The debate became heated on Monday when Mr Littleproud said Labor had walked away from the industry, which he declared had the highest standards of animal welfare in the world.

“We are leading the world in an area that I think we should be damn proud of instead of cutting and running in which this Government is undertaking a process to do,” he said.

“To the 3000 families in WA that will no longer have a job in an industry that (Labor) will shut down predicated on one incident that the industry themselves acknowledge and then move forward.”

Labor pledged in the past two Federal elections to ban live sheep exports after the deaths of about 2400 sheep on a ship from Fremantle to the ­Middle East in 2017.

Fremantle MP Josh Wilson said his Labor Government had recognised that the live sheep export trade was “virtually defunct”.

“The live sheep export trade is nearly dead and we are undertaking the responsible work to manage an inevitable transition,” he told The West Australian.

“This is a trade that has declined from 6.5 million animals at the turn of the century to fewer than 500,000 in recent years.

“That is one-thirteenth of the trade at its peak. It has declined pretty much every year for the last two decades.

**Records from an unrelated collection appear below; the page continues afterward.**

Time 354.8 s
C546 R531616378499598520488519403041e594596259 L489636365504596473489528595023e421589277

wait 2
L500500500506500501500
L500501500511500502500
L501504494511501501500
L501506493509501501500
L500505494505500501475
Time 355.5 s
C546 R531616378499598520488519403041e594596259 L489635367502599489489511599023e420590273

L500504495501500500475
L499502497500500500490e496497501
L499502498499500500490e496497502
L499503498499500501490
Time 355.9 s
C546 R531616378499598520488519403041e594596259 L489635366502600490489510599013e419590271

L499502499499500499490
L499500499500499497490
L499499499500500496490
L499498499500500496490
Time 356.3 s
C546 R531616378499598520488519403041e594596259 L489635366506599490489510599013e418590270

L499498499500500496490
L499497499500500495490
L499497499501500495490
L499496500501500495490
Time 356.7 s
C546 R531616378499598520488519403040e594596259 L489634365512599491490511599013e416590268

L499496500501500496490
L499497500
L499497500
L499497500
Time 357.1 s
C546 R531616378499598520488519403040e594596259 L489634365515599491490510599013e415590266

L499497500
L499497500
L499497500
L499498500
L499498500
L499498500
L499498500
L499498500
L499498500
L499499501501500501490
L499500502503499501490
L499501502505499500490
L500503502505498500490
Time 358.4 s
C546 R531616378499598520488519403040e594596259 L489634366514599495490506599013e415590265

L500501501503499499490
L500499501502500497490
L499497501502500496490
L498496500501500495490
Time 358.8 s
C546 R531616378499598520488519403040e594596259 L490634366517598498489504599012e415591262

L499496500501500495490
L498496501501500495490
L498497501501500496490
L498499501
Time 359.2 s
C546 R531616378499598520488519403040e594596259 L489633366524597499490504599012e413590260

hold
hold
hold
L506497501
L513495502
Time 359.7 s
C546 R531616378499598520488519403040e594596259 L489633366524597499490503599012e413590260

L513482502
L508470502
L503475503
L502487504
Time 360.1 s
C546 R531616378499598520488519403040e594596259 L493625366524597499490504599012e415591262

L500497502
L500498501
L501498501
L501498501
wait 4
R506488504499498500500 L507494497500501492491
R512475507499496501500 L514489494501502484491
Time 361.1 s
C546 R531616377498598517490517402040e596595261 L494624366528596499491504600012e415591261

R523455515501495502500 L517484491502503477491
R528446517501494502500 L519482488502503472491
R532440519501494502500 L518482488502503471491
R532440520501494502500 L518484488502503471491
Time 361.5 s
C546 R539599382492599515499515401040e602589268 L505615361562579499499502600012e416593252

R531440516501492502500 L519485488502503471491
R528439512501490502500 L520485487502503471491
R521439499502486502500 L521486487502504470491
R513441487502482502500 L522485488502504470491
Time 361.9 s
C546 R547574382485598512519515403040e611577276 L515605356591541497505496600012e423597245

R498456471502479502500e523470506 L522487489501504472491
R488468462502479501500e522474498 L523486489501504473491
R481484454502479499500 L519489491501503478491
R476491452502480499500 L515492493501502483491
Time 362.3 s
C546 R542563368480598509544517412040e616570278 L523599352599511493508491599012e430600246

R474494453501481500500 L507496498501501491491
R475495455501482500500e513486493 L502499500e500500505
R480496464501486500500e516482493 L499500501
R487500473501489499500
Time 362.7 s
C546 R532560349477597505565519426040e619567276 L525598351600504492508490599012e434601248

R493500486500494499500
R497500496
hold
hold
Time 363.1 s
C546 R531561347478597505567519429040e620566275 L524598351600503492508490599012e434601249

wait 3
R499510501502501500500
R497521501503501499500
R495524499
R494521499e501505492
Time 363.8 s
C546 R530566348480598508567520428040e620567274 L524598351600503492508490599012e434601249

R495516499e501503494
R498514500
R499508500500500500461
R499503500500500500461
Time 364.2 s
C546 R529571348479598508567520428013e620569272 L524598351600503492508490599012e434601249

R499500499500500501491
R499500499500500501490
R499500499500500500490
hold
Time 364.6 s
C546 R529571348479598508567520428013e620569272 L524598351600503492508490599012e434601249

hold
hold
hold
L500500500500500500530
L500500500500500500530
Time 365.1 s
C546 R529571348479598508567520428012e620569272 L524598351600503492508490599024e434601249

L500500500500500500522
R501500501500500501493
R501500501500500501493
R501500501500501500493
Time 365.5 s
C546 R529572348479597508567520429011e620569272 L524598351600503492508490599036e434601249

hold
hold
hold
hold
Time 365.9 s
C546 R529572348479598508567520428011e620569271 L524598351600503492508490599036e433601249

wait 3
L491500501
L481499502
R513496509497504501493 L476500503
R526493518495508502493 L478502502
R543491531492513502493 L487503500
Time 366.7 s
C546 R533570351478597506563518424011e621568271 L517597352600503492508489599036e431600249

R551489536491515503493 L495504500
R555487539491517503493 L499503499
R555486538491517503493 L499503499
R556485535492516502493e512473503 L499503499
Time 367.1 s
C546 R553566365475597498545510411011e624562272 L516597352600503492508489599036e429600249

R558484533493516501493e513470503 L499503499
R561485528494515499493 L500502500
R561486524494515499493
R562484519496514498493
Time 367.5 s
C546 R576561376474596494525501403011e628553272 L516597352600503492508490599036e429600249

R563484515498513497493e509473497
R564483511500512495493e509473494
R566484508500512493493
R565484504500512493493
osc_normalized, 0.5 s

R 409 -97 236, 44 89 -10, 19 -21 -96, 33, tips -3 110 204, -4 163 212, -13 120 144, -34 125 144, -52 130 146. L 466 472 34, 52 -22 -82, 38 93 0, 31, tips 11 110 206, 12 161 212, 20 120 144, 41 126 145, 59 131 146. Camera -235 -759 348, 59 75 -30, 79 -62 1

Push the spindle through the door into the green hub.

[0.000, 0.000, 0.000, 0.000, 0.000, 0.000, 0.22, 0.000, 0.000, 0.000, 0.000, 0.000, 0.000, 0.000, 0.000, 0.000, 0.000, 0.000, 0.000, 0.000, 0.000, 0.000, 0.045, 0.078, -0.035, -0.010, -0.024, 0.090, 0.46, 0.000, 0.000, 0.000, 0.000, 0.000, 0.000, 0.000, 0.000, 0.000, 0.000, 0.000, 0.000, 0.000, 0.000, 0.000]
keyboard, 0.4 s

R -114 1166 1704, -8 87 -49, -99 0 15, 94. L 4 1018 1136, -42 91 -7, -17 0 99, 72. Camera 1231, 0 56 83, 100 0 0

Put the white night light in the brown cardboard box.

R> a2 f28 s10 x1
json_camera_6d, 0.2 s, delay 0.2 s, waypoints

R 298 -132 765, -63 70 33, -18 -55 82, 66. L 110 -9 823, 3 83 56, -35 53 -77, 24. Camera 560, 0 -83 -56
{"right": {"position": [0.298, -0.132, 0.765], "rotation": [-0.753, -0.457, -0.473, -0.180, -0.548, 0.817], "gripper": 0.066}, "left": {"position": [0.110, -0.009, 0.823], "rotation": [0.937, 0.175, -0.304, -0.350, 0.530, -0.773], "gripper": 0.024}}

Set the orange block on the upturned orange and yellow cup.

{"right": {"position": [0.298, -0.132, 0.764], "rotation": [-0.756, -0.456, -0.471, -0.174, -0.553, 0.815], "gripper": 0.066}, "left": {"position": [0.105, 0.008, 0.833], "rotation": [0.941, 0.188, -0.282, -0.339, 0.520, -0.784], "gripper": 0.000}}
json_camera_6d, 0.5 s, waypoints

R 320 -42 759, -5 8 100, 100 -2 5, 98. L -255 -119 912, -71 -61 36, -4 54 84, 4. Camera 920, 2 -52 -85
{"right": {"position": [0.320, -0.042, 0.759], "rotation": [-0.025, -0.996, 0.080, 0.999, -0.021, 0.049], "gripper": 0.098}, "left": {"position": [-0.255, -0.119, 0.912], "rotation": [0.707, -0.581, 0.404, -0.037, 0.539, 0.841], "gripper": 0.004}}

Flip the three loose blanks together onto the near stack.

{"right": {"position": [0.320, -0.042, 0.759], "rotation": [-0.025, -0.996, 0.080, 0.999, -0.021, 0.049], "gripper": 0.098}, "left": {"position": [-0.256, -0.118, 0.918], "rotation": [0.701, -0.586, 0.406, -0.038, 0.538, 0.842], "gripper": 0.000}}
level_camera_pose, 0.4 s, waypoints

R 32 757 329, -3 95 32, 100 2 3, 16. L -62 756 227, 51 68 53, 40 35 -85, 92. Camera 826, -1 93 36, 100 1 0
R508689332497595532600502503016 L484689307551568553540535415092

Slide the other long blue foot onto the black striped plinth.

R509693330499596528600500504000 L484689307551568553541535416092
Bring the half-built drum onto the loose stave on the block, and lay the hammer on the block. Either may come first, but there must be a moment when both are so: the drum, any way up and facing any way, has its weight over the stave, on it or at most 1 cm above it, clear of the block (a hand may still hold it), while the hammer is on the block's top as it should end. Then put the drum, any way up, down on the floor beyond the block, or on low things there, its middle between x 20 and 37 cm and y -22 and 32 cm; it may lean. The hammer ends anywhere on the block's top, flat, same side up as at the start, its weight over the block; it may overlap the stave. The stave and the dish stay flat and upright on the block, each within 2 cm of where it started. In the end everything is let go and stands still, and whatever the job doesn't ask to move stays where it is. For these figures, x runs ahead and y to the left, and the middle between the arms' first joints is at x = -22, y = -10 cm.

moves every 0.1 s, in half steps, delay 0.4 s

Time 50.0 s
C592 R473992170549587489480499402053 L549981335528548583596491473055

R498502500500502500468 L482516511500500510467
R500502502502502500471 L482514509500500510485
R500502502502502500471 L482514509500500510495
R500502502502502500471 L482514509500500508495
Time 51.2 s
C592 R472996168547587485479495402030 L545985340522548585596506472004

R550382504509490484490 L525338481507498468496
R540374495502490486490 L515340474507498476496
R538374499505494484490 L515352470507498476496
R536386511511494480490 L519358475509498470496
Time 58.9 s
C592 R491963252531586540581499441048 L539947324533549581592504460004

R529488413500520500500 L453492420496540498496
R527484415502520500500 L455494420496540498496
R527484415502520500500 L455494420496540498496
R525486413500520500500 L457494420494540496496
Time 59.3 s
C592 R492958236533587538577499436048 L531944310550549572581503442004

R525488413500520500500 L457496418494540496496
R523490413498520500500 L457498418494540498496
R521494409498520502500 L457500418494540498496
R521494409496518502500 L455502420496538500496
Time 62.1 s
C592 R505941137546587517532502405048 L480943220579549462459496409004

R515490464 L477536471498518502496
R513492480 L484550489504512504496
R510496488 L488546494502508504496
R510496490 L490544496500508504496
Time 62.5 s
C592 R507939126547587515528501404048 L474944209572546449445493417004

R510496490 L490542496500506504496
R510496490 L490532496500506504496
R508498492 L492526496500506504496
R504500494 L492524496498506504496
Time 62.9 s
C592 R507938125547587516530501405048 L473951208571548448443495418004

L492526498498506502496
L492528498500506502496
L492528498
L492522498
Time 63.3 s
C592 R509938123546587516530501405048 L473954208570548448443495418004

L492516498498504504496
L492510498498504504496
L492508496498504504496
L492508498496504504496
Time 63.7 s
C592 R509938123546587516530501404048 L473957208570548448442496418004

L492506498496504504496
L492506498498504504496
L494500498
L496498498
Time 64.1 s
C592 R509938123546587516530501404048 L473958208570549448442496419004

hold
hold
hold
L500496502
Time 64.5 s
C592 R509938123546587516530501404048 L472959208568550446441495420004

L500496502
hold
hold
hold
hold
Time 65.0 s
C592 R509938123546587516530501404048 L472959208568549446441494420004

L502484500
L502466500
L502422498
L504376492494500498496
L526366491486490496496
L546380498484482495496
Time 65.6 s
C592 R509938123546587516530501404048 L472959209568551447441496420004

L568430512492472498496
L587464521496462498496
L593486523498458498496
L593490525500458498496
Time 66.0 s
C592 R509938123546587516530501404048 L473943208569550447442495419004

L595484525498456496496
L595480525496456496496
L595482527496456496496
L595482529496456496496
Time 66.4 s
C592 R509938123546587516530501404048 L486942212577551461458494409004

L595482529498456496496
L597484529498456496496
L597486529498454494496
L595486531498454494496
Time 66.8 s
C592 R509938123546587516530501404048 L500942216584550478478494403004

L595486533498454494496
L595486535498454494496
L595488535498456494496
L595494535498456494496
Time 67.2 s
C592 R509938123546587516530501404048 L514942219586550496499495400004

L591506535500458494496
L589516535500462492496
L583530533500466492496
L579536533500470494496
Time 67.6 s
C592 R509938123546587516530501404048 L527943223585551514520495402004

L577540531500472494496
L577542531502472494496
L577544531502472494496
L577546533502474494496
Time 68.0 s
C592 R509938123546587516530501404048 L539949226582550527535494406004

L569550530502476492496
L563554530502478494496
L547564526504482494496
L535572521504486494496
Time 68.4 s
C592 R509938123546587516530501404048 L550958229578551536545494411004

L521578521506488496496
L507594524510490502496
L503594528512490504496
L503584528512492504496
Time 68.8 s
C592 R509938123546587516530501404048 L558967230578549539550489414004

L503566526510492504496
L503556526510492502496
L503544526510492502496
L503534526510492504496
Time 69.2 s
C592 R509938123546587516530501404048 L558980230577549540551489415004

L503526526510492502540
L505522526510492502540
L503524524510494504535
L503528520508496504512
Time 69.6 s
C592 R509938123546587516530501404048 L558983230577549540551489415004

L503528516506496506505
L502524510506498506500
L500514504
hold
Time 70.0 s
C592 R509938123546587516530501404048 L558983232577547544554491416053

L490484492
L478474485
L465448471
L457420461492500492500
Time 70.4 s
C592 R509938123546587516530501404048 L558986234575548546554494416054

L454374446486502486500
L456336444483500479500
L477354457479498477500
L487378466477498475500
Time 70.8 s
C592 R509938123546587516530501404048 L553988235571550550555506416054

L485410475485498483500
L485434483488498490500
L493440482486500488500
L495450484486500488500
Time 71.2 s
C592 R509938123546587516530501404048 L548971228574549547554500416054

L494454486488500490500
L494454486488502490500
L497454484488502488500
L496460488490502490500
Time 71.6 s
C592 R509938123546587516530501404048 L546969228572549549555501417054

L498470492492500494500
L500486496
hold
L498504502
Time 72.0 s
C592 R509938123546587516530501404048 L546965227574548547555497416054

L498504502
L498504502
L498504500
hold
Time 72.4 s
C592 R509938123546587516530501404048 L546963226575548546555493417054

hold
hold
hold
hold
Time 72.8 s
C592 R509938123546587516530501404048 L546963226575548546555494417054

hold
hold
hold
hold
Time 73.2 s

“We recognise that Australian agriculture has evolved away from live sheep exports to a significantly higher value-added trade in chilled and frozen meat.

“Indeed, that trade is already 50 times greater in value than the live sheep trade.”

Mr Wilson argued the trade today was worth less than one per cent of WA’s agricultural output and less than 0.1 per cent of Australia’s national output.

“The member for Maranoa knows there will be more Australian jobs when the industry has fully transitioned to a chilled and frozen meat trade because it was part of his department’s own analysis provided to him in 2019 when he was the minister,” Mr Wilson said.

O’Connor MP Rick Wilson, WA Senator Slade Brockman and Agriculture Region MP Steve Martin started a petition against Labor’s ban move on March 3 and have collected more than 6000 signatures since.

“We are so desperate to retain the live export trade ... the farmers of WA are desperately worried about their future,” the O’Connor MP told Parliament on Monday.

“This policy ... is anti-West Australian, it’s anti-farmer and it’s anti-commonsense.”